= The Sleeping Dictionary (novel) =

Novel by Sujata Massey

First edition (publ. Gallery Books)

The Sleeping Dictionary (released by PenguinIndia with the title The City of Palaces) is a novel by American writer Sujata Massey. It is the first book in the Daughters of Bengal series and was released in paperback on August 20, 2013. Set in late Raj India, The Sleeping Dictionary tells the story of a young peasant girl, who makes her way to Calcutta and is caught between the raging independence movement and the British colonial society she finds herself inhabiting.

== Plot ==

Set between 1925 and the end of World War II, The Sleeping Dictionary is the story of Kamala, who loses her family during a West Bengal cyclone.
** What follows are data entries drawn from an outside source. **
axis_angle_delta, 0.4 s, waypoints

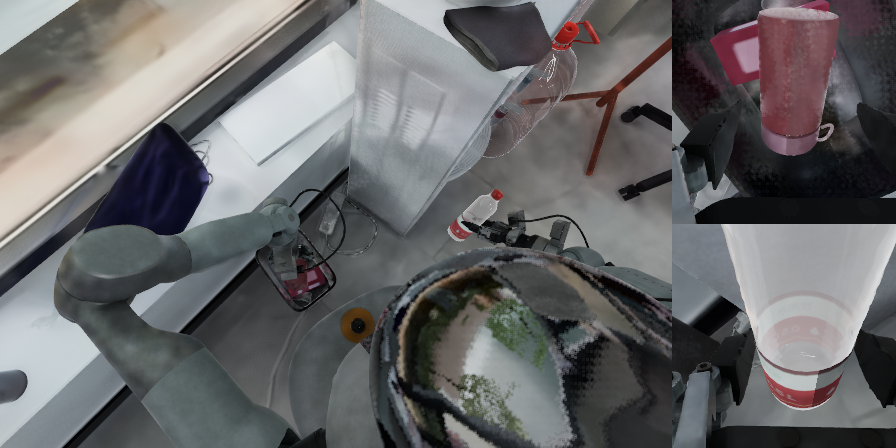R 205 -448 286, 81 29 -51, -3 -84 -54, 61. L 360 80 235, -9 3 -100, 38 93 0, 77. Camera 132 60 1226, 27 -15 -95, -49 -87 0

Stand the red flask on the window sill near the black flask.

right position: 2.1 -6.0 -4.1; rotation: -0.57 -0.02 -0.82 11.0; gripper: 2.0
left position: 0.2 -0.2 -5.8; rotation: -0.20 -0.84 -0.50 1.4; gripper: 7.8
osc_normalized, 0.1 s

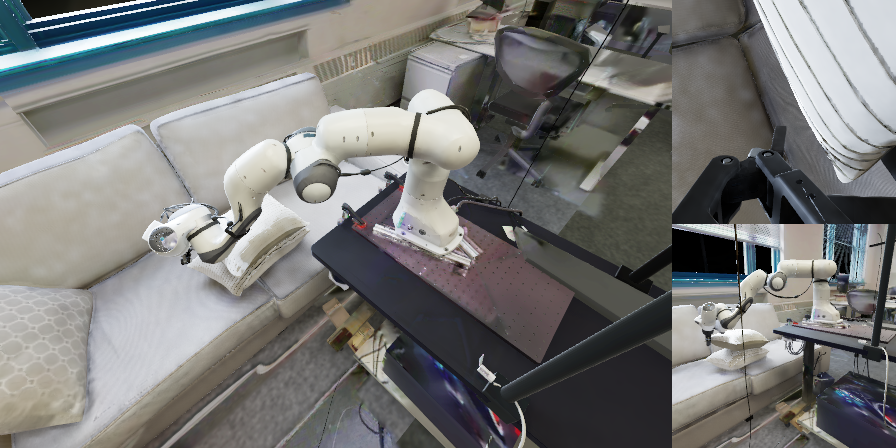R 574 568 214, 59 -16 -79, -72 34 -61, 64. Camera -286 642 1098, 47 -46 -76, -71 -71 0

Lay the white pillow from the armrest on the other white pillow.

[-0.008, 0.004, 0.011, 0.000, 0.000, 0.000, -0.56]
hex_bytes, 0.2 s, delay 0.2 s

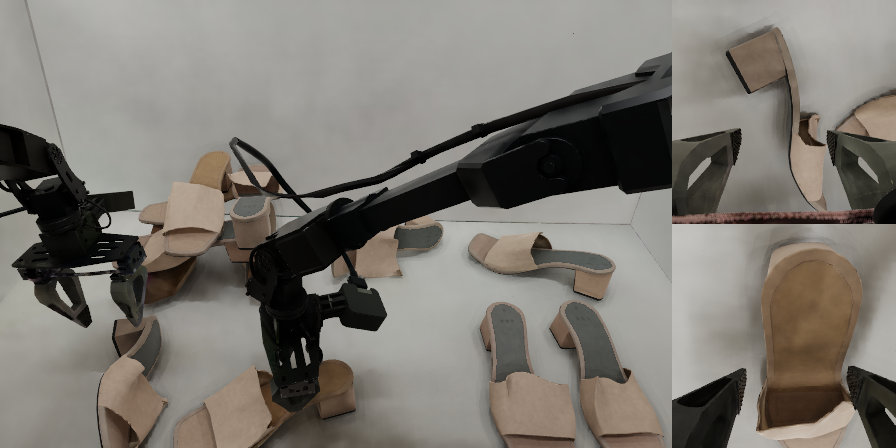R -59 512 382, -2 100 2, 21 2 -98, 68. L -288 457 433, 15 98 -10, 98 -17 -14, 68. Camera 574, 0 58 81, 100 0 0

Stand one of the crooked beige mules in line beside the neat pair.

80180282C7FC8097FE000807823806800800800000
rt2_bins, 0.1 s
As the young orphan, an unseen child servant, grows up and learns English, she turns into a secret freedom fighter in Calcutta. While the term "sleeping dictionary" was originally coined for young women who slept with Europeans and educated them in the ways of India, Kamala turns the tables on the colonial establishment, using her talents for readings languages and men to work for India's independence. This is an unusual portrait of colonial India, told in the voice of a young woman who breaks barriers of race and caste to remake her destiny.

== Reception ==
The book received a favorable review in the Romantic Times.